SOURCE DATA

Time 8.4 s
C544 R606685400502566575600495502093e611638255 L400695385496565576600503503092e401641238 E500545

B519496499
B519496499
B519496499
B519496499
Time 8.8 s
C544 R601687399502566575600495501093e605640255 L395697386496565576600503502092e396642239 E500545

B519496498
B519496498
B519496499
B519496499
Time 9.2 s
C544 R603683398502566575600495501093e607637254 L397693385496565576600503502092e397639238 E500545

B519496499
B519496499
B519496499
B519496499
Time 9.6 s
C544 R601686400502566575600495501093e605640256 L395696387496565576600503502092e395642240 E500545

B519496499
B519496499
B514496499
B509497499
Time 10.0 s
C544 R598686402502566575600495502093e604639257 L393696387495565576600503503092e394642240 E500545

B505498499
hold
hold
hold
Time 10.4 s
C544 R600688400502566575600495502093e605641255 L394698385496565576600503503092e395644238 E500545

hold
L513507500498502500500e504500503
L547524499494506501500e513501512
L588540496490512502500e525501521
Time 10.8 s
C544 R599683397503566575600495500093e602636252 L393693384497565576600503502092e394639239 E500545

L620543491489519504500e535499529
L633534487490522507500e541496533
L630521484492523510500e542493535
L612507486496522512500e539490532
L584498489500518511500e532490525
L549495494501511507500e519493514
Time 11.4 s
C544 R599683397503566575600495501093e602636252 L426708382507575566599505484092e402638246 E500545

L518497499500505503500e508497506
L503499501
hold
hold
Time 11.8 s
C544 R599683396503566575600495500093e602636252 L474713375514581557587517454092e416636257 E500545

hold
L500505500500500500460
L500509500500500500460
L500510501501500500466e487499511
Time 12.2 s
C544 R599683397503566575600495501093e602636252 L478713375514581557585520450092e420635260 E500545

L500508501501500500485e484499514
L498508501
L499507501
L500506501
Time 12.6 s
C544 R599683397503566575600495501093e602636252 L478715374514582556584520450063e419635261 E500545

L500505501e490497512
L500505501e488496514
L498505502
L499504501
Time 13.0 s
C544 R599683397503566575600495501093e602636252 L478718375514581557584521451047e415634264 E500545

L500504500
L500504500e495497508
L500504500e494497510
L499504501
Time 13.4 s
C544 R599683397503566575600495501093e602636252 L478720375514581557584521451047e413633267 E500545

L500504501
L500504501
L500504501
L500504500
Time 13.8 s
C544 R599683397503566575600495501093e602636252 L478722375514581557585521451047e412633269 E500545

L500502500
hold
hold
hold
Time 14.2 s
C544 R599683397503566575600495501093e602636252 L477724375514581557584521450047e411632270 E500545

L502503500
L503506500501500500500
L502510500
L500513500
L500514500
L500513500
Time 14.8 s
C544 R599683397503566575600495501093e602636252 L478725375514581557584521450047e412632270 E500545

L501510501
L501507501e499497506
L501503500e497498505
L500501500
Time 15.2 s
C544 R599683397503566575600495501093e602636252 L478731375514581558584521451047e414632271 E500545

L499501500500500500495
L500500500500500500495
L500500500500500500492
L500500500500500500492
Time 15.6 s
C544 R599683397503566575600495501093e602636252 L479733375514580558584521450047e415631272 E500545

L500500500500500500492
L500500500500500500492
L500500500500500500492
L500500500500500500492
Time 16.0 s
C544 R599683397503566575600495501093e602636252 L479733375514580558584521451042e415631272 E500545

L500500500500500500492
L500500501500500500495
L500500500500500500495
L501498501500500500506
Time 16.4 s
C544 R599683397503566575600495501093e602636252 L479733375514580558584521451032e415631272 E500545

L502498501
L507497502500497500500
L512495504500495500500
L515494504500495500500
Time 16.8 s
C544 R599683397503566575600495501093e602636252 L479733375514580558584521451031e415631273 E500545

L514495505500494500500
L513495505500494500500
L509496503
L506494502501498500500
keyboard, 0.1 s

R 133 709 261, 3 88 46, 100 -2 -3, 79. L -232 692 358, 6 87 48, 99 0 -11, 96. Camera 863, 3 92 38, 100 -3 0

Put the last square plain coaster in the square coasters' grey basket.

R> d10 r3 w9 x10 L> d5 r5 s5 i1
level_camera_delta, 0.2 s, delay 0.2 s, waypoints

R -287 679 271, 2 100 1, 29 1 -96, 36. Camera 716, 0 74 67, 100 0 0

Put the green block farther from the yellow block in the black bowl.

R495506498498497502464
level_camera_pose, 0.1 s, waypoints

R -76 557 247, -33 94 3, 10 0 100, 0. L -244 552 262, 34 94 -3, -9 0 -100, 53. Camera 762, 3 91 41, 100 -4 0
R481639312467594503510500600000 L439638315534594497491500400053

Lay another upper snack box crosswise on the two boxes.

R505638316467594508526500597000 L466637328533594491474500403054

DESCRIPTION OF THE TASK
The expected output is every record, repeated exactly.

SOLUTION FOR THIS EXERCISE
Time 8.4 s
C544 R606685400502566575600495502093e611638255 L400695385496565576600503503092e401641238 E500545

B519496499
B519496499
B519496499
B519496499
Time 8.8 s
C544 R601687399502566575600495501093e605640255 L395697386496565576600503502092e396642239 E500545

B519496498
B519496498
B519496499
B519496499
Time 9.2 s
C544 R603683398502566575600495501093e607637254 L397693385496565576600503502092e397639238 E500545

B519496499
B519496499
B519496499
B519496499
Time 9.6 s
C544 R601686400502566575600495501093e605640256 L395696387496565576600503502092e395642240 E500545

B519496499
B519496499
B514496499
B509497499
Time 10.0 s
C544 R598686402502566575600495502093e604639257 L393696387495565576600503503092e394642240 E500545

B505498499
hold
hold
hold
Time 10.4 s
C544 R600688400502566575600495502093e605641255 L394698385496565576600503503092e395644238 E500545

hold
L513507500498502500500e504500503
L547524499494506501500e513501512
L588540496490512502500e525501521
Time 10.8 s
C544 R599683397503566575600495500093e602636252 L393693384497565576600503502092e394639239 E500545

L620543491489519504500e535499529
L633534487490522507500e541496533
L630521484492523510500e542493535
L612507486496522512500e539490532
L584498489500518511500e532490525
L549495494501511507500e519493514
Time 11.4 s
C544 R599683397503566575600495501093e602636252 L426708382507575566599505484092e402638246 E500545

L518497499500505503500e508497506
L503499501
hold
hold
Time 11.8 s
C544 R599683396503566575600495500093e602636252 L474713375514581557587517454092e416636257 E500545

hold
L500505500500500500460
L500509500500500500460
L500510501501500500466e487499511
Time 12.2 s
C544 R599683397503566575600495501093e602636252 L478713375514581557585520450092e420635260 E500545

L500508501501500500485e484499514
L498508501
L499507501
L500506501
Time 12.6 s
C544 R599683397503566575600495501093e602636252 L478715374514582556584520450063e419635261 E500545

L500505501e490497512
L500505501e488496514
L498505502
L499504501
Time 13.0 s
C544 R599683397503566575600495501093e602636252 L478718375514581557584521451047e415634264 E500545

L500504500
L500504500e495497508
L500504500e494497510
L499504501
Time 13.4 s
C544 R599683397503566575600495501093e602636252 L478720375514581557584521451047e413633267 E500545

L500504501
L500504501
L500504501
L500504500
Time 13.8 s
C544 R599683397503566575600495501093e602636252 L478722375514581557585521451047e412633269 E500545

L500502500
hold
hold
hold
Time 14.2 s
C544 R599683397503566575600495501093e602636252 L477724375514581557584521450047e411632270 E500545

L502503500
L503506500501500500500
L502510500
L500513500
L500514500
L500513500
Time 14.8 s
C544 R599683397503566575600495501093e602636252 L478725375514581557584521450047e412632270 E500545

L501510501
L501507501e499497506
L501503500e497498505
L500501500
Time 15.2 s
C544 R599683397503566575600495501093e602636252 L478731375514581558584521451047e414632271 E500545

L499501500500500500495
L500500500500500500495
L500500500500500500492
L500500500500500500492
Time 15.6 s
C544 R599683397503566575600495501093e602636252 L479733375514580558584521450047e415631272 E500545

L500500500500500500492
L500500500500500500492
L500500500500500500492
L500500500500500500492
Time 16.0 s
C544 R599683397503566575600495501093e602636252 L479733375514580558584521451042e415631272 E500545

L500500500500500500492
L500500501500500500495
L500500500500500500495
L501498501500500500506
Time 16.4 s
C544 R599683397503566575600495501093e602636252 L479733375514580558584521451032e415631272 E500545

L502498501
L507497502500497500500
L512495504500495500500
L515494504500495500500
Time 16.8 s
C544 R599683397503566575600495501093e602636252 L479733375514580558584521451031e415631273 E500545

L514495505500494500500
L513495505500494500500
L509496503
L506494502501498500500
keyboard, 0.1 s

R 133 709 261, 3 88 46, 100 -2 -3, 79. L -232 692 358, 6 87 48, 99 0 -11, 96. Camera 863, 3 92 38, 100 -3 0

Put the last square plain coaster in the square coasters' grey basket.

R> d10 r3 w9 x10 L> d5 r5 s5 i1
level_camera_delta, 0.2 s, delay 0.2 s, waypoints

R -287 679 271, 2 100 1, 29 1 -96, 36. Camera 716, 0 74 67, 100 0 0

Put the green block farther from the yellow block in the black bowl.

R495506498498497502464
level_camera_pose, 0.1 s, waypoints

R -76 557 247, -33 94 3, 10 0 100, 0. L -244 552 262, 34 94 -3, -9 0 -100, 53. Camera 762, 3 91 41, 100 -4 0
R481639312467594503510500600000 L439638315534594497491500400053

Lay another upper snack box crosswise on the two boxes.

R505638316467594508526500597000 L466637328533594491474500403054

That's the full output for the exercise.